The main advantage of the OpenAI approach is that it is zero-shot, we don't need to train the model on our dataset, we can just use the pre-trained model. And as new user and book metadata is added to the dataset, no training needs to be done, and it can be used immediately, even if we add the matrix-factorization approach to the OpenAI embeddings. Unfortunately, in the other approaches mentioned in the former sections, the model would have to be retrained, since the users and books are represented by an integer index, respectively the one-hot encoding of the index; the model would have to be retrained to take into account the new users and books. Or other workarounds would be needed, such as passing as new user's recommendations the recommendations of the most similar users in the dataset.

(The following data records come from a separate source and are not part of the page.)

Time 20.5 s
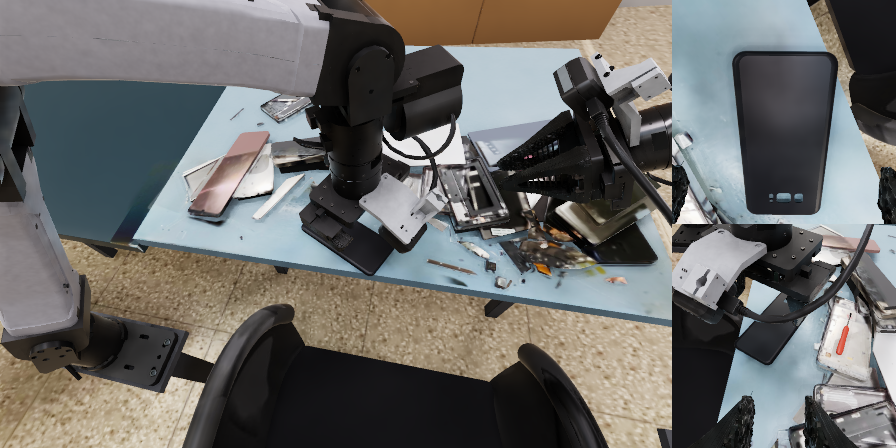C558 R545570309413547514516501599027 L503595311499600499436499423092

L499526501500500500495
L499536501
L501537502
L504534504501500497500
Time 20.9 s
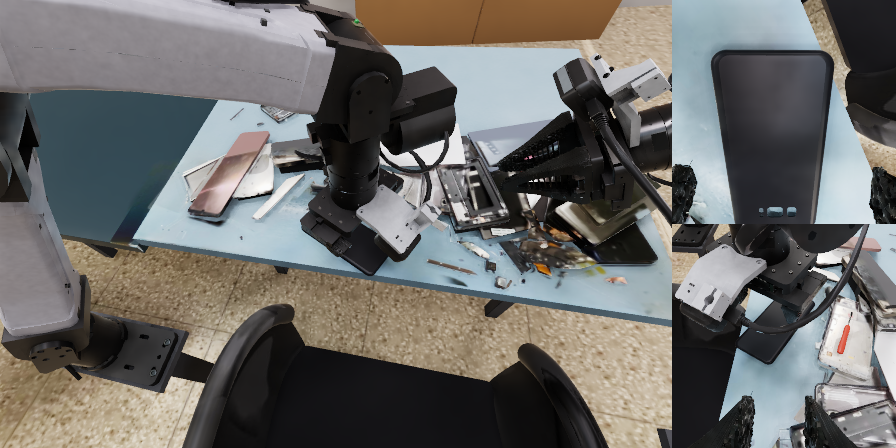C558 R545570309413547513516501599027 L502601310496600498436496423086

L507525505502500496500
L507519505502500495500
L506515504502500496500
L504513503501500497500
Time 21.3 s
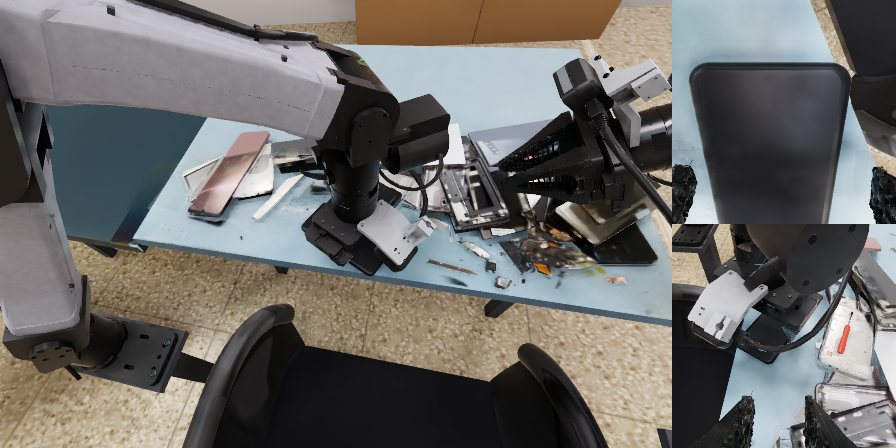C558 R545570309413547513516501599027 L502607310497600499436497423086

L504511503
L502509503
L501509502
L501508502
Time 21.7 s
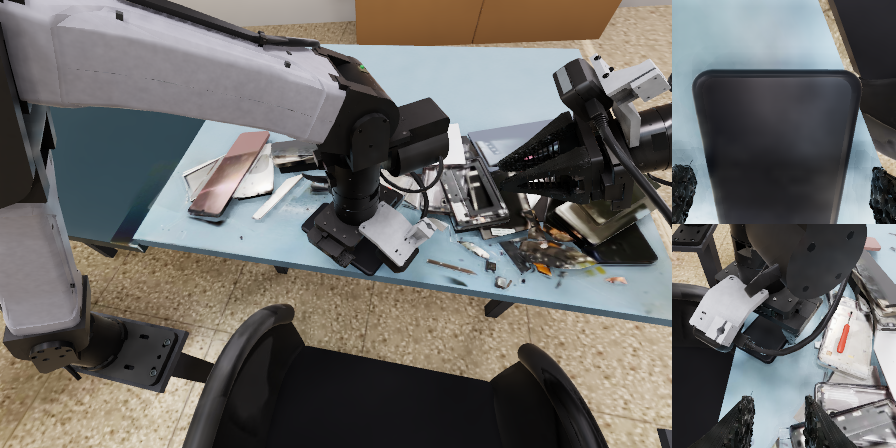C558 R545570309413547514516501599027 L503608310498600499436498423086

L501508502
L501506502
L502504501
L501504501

Also in the matrix factorization approach, the neural network model can be trained multi-task, for retrieval (implicit ratings mainly) and ranking ("sorting") tasks at once. This is not done in this assignment, but it is possible to do it.
There are also reinforcement learning approaches, where the time is taken into account, and the user is modeled as a Markov Decision Process, making sequential actions. The predictions could therefore be influenced by the previous actions, and the model could learn to recommend items that are not only relevant, but also diverse, or reflect the user's mood or interests evolving over time.